Features
VirtualMetric Director offers many ground-breaking features to streamline your telemetry operation, making it easier to manage, more robust, and more efficient.
Advanced Data Routing
VirtualMetric Director simplifies data routing with its advanced reroute processor, eliminating the need for manual filtering required in other solutions.
This processor allows users to route data effortlessly to destinations at the pipeline or content pack level.
With VirtualMetric Director, advanced filters can be applied for precise data routing, and the Dataset concept further streamlines routing by enabling multiple data sources to coalesce around a single SIEM endpoint. This flexibility empowers IT and Security Engineers to design efficient and scalable routing strategies with ease.
Agentless Data Collection
VirtualMetric Director's agentless design enables effortless data collection from Windows, Linux, Unix, macOS, Solaris, AIX, and many others without requiring third-party tools or complicated configurations.

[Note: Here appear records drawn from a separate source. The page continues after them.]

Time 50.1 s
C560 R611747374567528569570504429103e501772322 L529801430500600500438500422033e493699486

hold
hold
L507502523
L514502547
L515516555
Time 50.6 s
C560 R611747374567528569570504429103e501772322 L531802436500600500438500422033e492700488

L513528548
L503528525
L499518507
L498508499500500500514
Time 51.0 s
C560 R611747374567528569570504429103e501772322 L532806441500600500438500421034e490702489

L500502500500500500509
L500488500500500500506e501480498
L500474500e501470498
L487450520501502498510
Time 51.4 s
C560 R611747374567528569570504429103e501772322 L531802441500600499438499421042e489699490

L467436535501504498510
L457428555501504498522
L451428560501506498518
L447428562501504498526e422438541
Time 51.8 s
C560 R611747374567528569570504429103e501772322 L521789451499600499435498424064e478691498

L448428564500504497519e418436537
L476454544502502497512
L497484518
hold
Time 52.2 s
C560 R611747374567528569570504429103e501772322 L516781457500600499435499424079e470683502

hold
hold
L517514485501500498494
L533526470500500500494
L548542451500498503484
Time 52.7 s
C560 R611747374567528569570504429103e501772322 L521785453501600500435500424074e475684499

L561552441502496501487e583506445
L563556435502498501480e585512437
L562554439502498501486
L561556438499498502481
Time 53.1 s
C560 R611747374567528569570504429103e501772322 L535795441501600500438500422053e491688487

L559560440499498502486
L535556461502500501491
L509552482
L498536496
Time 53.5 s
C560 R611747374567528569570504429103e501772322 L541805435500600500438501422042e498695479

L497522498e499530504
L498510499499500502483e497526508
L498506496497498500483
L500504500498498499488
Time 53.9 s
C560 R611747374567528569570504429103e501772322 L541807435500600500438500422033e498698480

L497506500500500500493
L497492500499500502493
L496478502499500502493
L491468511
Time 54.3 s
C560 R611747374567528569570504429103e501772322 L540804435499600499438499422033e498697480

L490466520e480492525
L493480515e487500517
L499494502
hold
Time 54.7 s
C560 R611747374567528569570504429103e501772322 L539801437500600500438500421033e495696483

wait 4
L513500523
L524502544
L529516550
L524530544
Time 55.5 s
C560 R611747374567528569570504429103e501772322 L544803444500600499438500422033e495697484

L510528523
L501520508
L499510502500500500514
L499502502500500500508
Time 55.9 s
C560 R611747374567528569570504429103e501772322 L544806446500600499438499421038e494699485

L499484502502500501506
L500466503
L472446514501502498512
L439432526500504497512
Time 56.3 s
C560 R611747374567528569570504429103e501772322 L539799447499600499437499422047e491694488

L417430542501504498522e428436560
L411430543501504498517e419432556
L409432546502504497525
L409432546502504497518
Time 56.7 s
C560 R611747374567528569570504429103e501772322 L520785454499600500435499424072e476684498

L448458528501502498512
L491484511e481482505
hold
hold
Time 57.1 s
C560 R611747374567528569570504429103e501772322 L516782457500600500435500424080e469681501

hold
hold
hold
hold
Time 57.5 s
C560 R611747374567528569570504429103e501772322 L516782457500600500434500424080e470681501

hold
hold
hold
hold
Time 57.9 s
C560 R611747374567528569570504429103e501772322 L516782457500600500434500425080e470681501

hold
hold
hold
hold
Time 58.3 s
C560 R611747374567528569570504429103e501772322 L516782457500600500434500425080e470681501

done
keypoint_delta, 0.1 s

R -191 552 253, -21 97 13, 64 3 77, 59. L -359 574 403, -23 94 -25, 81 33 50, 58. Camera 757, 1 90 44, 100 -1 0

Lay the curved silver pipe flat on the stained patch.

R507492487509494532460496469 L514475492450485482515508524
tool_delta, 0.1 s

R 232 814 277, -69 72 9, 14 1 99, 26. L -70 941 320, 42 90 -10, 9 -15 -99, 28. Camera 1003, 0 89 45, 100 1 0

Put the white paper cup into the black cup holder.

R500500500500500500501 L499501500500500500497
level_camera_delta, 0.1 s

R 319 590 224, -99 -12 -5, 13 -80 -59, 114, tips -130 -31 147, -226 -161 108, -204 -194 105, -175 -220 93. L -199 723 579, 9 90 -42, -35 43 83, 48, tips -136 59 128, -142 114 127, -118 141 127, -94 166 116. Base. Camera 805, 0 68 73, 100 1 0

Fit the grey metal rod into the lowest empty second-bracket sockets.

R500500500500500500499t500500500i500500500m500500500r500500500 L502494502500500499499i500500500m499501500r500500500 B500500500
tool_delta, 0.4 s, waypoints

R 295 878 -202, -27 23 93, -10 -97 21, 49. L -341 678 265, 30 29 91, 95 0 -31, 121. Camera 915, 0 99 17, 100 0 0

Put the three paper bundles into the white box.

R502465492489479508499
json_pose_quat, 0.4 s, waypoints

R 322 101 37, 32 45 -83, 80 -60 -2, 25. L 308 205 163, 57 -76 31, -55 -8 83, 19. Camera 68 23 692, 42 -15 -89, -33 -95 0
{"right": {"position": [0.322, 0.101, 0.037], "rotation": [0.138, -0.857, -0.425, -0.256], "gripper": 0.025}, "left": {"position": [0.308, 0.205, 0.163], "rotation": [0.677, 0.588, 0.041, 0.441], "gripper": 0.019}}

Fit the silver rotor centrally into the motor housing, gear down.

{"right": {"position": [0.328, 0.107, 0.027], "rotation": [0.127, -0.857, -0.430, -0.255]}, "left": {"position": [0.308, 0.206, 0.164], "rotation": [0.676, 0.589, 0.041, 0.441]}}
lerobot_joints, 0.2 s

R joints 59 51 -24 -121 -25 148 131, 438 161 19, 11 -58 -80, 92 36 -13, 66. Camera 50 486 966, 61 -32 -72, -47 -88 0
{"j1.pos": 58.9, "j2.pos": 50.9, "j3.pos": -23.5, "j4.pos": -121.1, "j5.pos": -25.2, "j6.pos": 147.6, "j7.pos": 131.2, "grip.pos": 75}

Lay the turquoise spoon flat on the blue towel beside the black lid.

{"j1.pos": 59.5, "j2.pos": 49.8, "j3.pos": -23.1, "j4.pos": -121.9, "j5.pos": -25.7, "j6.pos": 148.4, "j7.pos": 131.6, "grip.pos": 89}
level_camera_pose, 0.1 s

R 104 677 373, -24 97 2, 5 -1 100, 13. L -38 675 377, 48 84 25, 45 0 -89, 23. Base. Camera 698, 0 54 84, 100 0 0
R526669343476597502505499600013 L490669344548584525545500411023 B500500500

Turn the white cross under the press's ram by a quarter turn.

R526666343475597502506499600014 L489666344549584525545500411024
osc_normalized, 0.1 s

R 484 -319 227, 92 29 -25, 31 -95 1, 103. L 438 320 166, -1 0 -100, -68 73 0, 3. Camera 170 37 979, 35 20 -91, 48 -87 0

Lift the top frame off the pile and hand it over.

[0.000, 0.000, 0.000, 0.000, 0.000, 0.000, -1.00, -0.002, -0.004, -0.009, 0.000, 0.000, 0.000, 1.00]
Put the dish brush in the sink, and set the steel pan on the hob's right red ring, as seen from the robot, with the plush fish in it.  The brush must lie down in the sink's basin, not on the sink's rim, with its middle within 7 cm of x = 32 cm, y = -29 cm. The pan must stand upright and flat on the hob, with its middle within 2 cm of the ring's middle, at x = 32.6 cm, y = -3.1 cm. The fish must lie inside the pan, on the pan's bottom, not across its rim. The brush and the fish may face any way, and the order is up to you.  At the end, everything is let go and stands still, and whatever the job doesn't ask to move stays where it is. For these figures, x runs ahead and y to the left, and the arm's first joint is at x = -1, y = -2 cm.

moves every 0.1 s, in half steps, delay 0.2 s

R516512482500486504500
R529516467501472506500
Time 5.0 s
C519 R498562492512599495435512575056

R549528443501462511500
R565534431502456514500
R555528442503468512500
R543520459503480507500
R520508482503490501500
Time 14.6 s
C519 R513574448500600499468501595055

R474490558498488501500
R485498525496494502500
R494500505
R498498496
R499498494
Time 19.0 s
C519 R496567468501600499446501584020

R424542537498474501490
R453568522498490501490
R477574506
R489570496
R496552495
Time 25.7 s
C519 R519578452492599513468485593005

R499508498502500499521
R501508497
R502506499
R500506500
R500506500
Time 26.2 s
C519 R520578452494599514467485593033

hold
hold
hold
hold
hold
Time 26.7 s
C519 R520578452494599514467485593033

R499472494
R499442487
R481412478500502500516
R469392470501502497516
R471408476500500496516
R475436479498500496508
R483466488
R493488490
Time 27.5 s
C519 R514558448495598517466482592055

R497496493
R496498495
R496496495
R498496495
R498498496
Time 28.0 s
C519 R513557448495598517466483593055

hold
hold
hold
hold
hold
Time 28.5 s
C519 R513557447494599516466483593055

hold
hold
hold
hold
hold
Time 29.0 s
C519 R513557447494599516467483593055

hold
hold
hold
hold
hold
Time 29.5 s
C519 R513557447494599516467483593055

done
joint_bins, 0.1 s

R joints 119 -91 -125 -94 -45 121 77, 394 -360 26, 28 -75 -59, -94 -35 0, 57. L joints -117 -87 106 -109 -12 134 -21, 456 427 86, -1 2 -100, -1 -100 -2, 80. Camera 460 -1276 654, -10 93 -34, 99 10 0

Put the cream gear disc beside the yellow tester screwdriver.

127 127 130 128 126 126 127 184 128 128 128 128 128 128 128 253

Our system leverages read-only user rights for secure remote access, ensuring data integrity and compliance.
By integrating with Credential Stores and Active Directory Service Accounts, VirtualMetric Director eliminates the need for user credentials, simplifying creation of secure connections.
Datasets
VirtualMetric Director is revolutionizing the traditional concept of source in telemetry pipelines with its introduction of Datasets.
Unlike classic solutions that focus solely on data collection via protocols or third-party agents, Datasets categorize telemetry data—Windows Event Logs, Windows User Activity, Linux Audit Logs—at the source, simplifying pipeline design and enabling advanced RBAC.
With Datasets, users can define role-based access at the data level to ensure that the teams working on the same source are fully isolated and unable to view each other's data. This innovative approach delivers greater flexibility and tighter security.
Extensive Processor Support
VirtualMetric Director's pipeline engine adopts the widely recognized Elastic Ingest Pipeline format, allowing IT and Security Engineers to create and manage pipelines effortlessly.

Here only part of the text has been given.